Крепко прижимая к себе мяч, он так сильно ударился о землю спиной, что едва не лишился дыхания. Захлебываясь с открытым ртом, он поднялся на ноги и стоял там в потоке света, держа овальный мяч, готовя себя к тому, чтобы войти в большой мир.
Когда он ковылял обратно, малышня почтительно расступалась перед ним.
– Ты, слышь, кто такой? – спросил один из старших.
– Дорриго Эванс.
– Это было – блеск, Дорриго. Тебе бить.
Запах коры эвкалипта, яркий голубой свет тасманийского полудня, такой резкий, что пришлось сильно прищуриться, чтобы перестало резать глаза, жар солнца на тугой коже, жесткие, короткие тени остальных, ощущение, что стоишь на пороге радостного вхождения в новую вселенную, пока твою старую можно по-прежнему познавать и удерживать, она все еще не потеряна – все это испытывал он, все это сознавал, как и горячую пыль, пот других мальчишек, смех, непривычную чистую радость быть с другими.
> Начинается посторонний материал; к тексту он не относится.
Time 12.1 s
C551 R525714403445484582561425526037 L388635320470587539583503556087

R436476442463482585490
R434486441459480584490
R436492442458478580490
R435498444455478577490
– Вдарь! – услышал он чей-то крик. – Бей, слышь, пока звонок не прозвенел и все не кончилось.
И в самых потаенных глубинах своего существа Дорриго Эванс понимал: вся его жизнь была путешествием вот к этой точке, когда он на мгновение взлетел на солнце, а теперь на весь остаток жизни ему предстоит путешествие прочь от светила. Ничто и никогда не предстанет ему такой же реальностью. Жизнь никогда больше не наполнялась таким же смыслом.
4
– Какие мы умненькие, а, развратник? – произнесла Эми. Она лежала с ним в постели гостиничного номера восемнадцать лет спустя после того, как он видел Джеки Магвайра, плакавшего на глазах у его, Дорриго, матери. Эми водила пальчиком в его обрезанных кудрях, пока он читал ей наизусть «Улисса». Номер был на третьем этаже затрапезной гостиницы, из комнаты стеклянные двери вели на просторную веранду, которая (скрывая собою все признаки дороги внизу и пляжа напротив) создавала иллюзию, будто сидят они на просторе Южного океана и слушают, как его воды, не зная устали, с шумом накатывают и откатывают внизу.
– Это уловка такая, – сказал Дорриго. – Вроде как монету из чьего-то уха вытащить.
– Нет, это не уловка.
– Да, – согласился Дорриго. – Не уловка.
– А что же тогда?
Уверенности у Дорриго не было.
– А эти греки, троянцы эти… это все зачем? Какая разница?
– Троянцы были семейством, родом. Они потерпели поражение.
– А греки?
– Греки?
– Нет. Регбисты из «Портовых болтунов Аделаиды». Конечно, греки. Что они собой представляют?
– Насилие. Но греки – наши герои. Они побеждают.
– Почему?
В точности он не знал почему.
– Это их уловка была, разумеется, – сказал он. – Троянский конь, приношение богам, в котором пряталась людская смерть, одно внутри другого.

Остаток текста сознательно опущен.